As frustrating as it might be for the first few weeks, cooking gets easier the longer you do it. Sometimes you just have to give yourself a few weeks to get used to this entirely new skill set that you’re trying to learn. After all, you wouldn’t expect to be a champion basketball player or skateboarder after just a few days of practice! The same goes for cooking, so give yourself some time to get into a good routine.
Master One Recipe
Pick one recipe, and make it every week until you can make it in your sleep. You should be able to cook this recipe in a blizzard of hungry piranhas while playing first violin in the London Symphony Orchestra with your other hand. By practicing so much, you’ll get really good at it, and you’ll always have a super-fast meal ready to throw on the table when minutes are precious.
Who says one person has to do all the cooking? If you’re cooking for anyone besides yourself, get them to give you a hand! Even younger kids can wash produce, scrub dishes or load the dishwasher, wipe the table, or run across the store to get that one last thing you forgot. And if your teenagers are eating everything but the fridge door, surely they can help cook some of it, too!
Stop “Finding Time.”
The tips above can help you cut down your kitchen time.

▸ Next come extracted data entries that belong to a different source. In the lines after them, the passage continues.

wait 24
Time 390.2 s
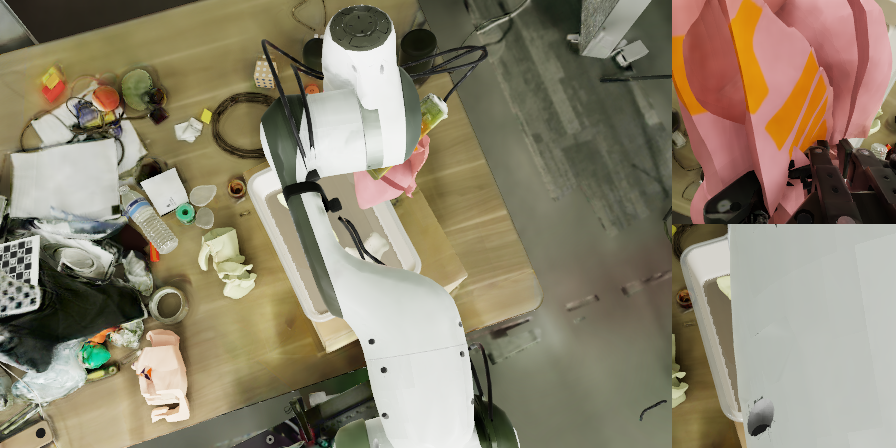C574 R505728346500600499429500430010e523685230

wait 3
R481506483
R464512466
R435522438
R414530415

But you still do have to commit to something – what if finding even half an hour every day is just too much?
Here’s the secret, though: as long as you’re thinking about “finding time,” you’ll never find it. There is no secret 25th hour in the day waiting under a rock somewhere for you to discover. You have to make time.

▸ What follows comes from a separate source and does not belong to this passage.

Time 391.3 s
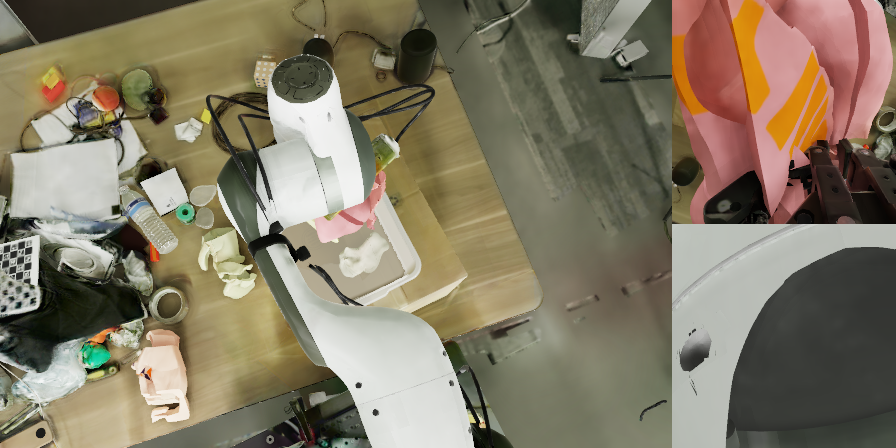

Making time means prioritizing healthy food over things that are less important to you. Some familiar – and unfamiliar – time sucks that you might consider cutting down on:
- TV. The average American spends 4 hours every day watching TV. It’s one thing to watch a show because you love it and care about the characters, but if you’re just turning on the TV in the evening because you can’t think of what else to do, then it’s not the best use of your time.

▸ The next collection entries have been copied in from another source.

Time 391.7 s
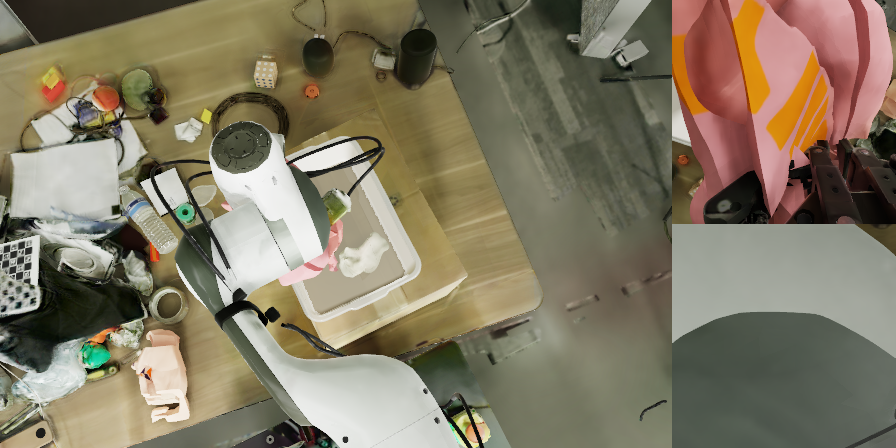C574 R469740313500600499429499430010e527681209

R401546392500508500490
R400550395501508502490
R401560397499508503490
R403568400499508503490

- Mindless browsing. It’s amazing how much time you can waste in a kind of Facebook-induced trance. It’s one thing to use social media because you really enjoy it, but ruthlessly get rid of the dazed tab-switching that just sucks up your life. Even little corners of time can add up: instead of checking Twitter while you're waiting for the bus, why not make your shopping list or look up recipes?
- Driving to the store. Most people in urban areas can now get groceries delivered, often for a very small fee (and sometimes that evens out considering the price of gas and impulse purchases at the register). Try a grocery delivery service and save an hour or two every week to cook and prep your food for the next few days.
Nobody’s asking you to cut out the things that really matter, like spending time with your family. But you can cut out things that don’t improve your life (whatever they may be) for the sake of things that do (like eating real food).
Summing it Up
Unless you have a personal chef, eating Paleo is going to take some investment of time to make it work. But it doesn't have to suck up your whole life. By maximizing efficiency in the kitchen and cutting back on time-wasters that aren't actually even enjoyable, most people can make (not find!) plenty of time to cook healthy, Paleo food.